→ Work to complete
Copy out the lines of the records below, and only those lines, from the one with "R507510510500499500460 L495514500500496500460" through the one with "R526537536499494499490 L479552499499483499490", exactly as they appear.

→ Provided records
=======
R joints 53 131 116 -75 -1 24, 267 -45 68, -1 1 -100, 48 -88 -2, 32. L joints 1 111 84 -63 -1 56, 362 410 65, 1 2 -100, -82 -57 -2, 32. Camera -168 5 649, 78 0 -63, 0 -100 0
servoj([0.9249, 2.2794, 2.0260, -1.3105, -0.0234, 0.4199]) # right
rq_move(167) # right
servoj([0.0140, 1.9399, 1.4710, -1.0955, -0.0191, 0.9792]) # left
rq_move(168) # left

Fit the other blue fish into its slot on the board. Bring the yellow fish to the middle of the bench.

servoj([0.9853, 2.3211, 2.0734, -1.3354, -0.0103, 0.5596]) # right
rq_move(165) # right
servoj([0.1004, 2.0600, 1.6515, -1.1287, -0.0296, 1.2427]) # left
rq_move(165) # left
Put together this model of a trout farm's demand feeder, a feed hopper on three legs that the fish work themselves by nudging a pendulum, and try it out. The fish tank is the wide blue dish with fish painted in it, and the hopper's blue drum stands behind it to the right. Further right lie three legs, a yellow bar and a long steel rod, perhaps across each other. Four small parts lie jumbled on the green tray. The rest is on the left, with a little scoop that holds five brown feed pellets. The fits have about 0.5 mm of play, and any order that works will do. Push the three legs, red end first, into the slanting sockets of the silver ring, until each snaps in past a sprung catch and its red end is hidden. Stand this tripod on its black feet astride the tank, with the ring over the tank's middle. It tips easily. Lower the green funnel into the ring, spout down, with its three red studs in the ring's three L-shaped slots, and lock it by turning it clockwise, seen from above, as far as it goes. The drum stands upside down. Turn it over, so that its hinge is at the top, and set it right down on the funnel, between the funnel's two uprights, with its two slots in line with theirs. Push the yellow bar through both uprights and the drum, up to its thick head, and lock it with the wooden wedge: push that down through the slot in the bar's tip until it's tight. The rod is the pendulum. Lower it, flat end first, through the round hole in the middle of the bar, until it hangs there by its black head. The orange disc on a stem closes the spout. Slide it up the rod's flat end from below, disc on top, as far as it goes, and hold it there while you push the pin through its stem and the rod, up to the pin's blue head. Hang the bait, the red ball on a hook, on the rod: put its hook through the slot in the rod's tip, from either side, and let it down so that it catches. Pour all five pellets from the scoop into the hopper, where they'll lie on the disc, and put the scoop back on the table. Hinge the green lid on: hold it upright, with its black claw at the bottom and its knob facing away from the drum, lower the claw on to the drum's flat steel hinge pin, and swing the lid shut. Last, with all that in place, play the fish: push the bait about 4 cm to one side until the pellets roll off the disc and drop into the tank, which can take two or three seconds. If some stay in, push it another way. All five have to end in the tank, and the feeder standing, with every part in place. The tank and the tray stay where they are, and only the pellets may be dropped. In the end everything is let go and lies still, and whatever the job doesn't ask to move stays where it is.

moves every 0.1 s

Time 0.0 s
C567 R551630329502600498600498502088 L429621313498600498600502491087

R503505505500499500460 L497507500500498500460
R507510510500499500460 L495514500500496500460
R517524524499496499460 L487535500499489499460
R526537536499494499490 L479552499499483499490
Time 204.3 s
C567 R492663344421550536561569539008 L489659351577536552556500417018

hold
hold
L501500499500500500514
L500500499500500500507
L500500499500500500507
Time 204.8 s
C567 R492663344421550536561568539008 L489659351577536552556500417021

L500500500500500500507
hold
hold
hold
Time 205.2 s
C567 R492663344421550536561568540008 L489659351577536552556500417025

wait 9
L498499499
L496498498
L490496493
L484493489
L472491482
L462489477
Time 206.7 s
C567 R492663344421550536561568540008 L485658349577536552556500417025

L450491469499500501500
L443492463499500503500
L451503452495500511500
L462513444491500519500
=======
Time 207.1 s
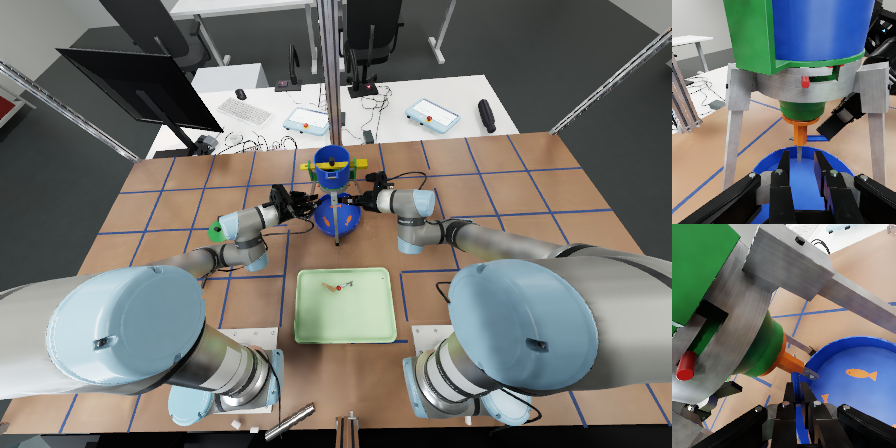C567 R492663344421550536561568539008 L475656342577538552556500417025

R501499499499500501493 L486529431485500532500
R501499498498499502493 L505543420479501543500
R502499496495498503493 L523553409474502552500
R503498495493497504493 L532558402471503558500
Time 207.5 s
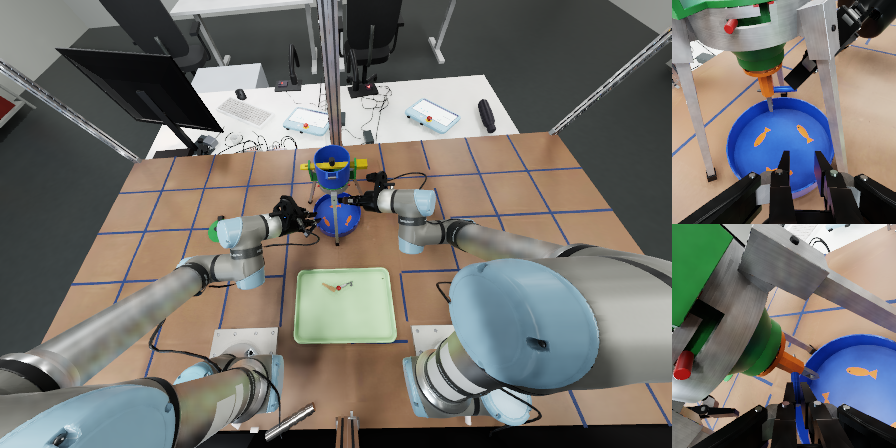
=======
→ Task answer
R507510510500499500460 L495514500500496500460
R517524524499496499460 L487535500499489499460
R526537536499494499490 L479552499499483499490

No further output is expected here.